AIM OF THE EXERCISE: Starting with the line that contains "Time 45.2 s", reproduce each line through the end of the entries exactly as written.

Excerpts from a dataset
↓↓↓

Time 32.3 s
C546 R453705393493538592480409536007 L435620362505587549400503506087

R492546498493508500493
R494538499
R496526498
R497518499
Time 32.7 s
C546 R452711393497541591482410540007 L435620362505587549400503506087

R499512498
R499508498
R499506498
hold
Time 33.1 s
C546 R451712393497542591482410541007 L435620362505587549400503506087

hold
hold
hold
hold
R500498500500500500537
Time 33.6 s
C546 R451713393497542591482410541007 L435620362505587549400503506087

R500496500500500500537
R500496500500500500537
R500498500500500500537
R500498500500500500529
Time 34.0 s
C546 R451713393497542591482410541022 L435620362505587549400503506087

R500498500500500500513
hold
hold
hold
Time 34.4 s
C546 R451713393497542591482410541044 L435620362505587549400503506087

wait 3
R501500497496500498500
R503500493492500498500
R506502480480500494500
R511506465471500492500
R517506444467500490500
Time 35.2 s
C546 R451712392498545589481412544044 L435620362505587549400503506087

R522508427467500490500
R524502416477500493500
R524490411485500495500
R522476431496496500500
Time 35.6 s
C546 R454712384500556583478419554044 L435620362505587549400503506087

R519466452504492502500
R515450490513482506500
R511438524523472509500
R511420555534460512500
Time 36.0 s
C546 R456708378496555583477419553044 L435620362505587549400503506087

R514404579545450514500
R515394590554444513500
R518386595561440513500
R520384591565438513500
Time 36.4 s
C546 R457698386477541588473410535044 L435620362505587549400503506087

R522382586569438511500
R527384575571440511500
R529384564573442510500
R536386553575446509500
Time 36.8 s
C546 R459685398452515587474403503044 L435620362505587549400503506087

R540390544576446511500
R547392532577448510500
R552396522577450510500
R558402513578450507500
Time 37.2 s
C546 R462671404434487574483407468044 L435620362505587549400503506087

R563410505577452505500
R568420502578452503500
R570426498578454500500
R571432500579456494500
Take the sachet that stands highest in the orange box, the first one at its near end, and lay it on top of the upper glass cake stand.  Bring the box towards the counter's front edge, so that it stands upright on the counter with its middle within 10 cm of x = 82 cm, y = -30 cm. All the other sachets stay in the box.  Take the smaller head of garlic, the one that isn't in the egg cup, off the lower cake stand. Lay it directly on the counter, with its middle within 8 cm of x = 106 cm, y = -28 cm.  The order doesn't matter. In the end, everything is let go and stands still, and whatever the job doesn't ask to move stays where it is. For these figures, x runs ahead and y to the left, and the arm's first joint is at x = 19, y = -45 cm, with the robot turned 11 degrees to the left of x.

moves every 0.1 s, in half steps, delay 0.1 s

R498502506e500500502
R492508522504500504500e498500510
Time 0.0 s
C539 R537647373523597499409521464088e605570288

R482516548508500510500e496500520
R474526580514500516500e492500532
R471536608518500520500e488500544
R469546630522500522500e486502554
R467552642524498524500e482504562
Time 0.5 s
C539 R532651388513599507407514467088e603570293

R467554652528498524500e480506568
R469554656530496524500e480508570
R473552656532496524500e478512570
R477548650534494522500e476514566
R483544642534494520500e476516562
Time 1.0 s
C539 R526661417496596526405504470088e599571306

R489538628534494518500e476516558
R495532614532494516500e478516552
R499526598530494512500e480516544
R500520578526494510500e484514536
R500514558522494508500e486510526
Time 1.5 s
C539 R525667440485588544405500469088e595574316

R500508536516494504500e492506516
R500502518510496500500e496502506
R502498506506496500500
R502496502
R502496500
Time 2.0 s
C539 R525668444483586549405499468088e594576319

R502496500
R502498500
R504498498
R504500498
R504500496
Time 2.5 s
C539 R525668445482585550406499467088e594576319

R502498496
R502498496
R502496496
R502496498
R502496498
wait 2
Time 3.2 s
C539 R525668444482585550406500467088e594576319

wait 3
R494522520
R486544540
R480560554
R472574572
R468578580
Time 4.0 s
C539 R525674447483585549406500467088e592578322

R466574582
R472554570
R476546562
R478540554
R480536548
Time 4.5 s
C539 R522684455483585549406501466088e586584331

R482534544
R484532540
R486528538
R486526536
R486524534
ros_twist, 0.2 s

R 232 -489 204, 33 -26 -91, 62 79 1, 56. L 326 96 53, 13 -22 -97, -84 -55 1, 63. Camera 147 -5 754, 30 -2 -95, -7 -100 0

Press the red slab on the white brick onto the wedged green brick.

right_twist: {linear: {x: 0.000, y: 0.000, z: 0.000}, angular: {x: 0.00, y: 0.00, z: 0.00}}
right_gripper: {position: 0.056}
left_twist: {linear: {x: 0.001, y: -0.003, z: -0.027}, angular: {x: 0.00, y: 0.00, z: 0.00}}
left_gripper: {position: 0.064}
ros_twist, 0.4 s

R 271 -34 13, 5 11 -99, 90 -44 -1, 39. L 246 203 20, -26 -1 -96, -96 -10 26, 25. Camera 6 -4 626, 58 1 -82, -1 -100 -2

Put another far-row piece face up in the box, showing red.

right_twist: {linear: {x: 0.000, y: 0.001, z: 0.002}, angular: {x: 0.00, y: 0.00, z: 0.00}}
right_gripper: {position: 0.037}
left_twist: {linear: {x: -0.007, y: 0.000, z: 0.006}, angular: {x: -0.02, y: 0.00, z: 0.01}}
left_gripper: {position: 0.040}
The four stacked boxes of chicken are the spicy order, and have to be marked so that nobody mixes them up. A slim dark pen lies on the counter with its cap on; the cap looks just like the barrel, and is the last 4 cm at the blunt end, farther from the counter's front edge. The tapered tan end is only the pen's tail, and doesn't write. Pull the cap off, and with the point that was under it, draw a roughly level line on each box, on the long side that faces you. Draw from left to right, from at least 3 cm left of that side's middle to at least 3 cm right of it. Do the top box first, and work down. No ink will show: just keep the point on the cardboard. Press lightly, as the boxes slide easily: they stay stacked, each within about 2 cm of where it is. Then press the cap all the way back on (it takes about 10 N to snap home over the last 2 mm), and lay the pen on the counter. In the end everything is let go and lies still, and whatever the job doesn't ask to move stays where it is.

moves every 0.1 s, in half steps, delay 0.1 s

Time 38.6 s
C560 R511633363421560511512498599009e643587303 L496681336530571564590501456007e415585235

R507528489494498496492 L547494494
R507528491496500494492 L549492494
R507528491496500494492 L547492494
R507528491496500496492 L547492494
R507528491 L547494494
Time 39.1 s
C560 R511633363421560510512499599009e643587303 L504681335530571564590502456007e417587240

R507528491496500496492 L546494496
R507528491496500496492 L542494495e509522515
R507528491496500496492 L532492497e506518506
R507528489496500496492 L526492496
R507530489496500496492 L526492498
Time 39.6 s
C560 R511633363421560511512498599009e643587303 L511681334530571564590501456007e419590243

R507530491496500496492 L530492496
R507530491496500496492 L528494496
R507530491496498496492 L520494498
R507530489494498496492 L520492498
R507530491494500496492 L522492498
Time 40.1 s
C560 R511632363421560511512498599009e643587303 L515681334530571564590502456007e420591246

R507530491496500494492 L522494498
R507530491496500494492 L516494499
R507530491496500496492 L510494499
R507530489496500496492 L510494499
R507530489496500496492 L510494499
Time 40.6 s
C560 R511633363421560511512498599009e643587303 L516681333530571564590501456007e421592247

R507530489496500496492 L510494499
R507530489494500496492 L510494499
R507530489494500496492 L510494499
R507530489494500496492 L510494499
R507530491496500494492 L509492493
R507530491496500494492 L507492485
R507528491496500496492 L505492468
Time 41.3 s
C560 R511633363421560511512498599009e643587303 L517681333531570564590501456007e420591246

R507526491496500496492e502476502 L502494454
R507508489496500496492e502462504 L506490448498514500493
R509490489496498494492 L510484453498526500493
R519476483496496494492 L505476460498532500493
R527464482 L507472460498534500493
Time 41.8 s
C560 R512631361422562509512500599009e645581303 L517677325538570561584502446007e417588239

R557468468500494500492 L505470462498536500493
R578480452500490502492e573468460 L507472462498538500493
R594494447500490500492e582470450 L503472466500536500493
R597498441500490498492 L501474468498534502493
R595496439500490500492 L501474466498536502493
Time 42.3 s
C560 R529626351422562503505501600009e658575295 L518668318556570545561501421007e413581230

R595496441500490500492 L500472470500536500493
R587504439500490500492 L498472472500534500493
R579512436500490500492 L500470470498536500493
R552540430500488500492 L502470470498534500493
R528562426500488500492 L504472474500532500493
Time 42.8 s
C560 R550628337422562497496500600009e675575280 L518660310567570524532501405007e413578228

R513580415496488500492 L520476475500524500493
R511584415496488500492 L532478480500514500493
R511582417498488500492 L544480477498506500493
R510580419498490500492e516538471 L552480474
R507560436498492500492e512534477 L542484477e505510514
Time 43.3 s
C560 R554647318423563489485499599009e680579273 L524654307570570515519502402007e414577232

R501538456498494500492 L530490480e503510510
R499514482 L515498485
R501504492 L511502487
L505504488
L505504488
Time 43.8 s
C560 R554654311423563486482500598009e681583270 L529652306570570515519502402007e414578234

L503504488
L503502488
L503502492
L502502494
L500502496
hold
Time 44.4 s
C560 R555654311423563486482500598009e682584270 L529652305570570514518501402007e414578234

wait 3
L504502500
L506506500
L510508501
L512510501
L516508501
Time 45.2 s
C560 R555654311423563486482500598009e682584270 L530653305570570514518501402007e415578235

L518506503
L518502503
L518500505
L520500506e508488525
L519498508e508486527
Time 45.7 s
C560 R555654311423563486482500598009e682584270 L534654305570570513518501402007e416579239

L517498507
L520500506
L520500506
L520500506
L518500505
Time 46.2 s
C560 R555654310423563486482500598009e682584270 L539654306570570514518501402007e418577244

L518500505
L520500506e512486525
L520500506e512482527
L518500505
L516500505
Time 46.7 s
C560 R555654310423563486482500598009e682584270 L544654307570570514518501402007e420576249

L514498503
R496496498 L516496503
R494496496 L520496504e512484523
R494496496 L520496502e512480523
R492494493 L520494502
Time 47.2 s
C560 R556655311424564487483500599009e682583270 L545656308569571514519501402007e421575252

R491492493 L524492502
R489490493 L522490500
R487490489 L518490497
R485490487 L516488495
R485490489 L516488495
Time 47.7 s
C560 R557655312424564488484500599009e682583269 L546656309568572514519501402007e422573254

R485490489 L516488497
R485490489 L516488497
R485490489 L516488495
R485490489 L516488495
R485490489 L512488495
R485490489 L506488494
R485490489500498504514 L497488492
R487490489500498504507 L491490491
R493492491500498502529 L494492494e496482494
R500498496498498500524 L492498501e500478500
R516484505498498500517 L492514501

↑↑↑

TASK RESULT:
Time 45.2 s
C560 R555654311423563486482500598009e682584270 L530653305570570514518501402007e415578235

L518506503
L518502503
L518500505
L520500506e508488525
L519498508e508486527
Time 45.7 s
C560 R555654311423563486482500598009e682584270 L534654305570570513518501402007e416579239

L517498507
L520500506
L520500506
L520500506
L518500505
Time 46.2 s
C560 R555654310423563486482500598009e682584270 L539654306570570514518501402007e418577244

L518500505
L520500506e512486525
L520500506e512482527
L518500505
L516500505
Time 46.7 s
C560 R555654310423563486482500598009e682584270 L544654307570570514518501402007e420576249

L514498503
R496496498 L516496503
R494496496 L520496504e512484523
R494496496 L520496502e512480523
R492494493 L520494502
Time 47.2 s
C560 R556655311424564487483500599009e682583270 L545656308569571514519501402007e421575252

R491492493 L524492502
R489490493 L522490500
R487490489 L518490497
R485490487 L516488495
R485490489 L516488495
Time 47.7 s
C560 R557655312424564488484500599009e682583269 L546656309568572514519501402007e422573254

R485490489 L516488497
R485490489 L516488497
R485490489 L516488495
R485490489 L516488495
R485490489 L512488495
R485490489 L506488494
R485490489500498504514 L497488492
R487490489500498504507 L491490491
R493492491500498502529 L494492494e496482494
R500498496498498500524 L492498501e500478500
R516484505498498500517 L492514501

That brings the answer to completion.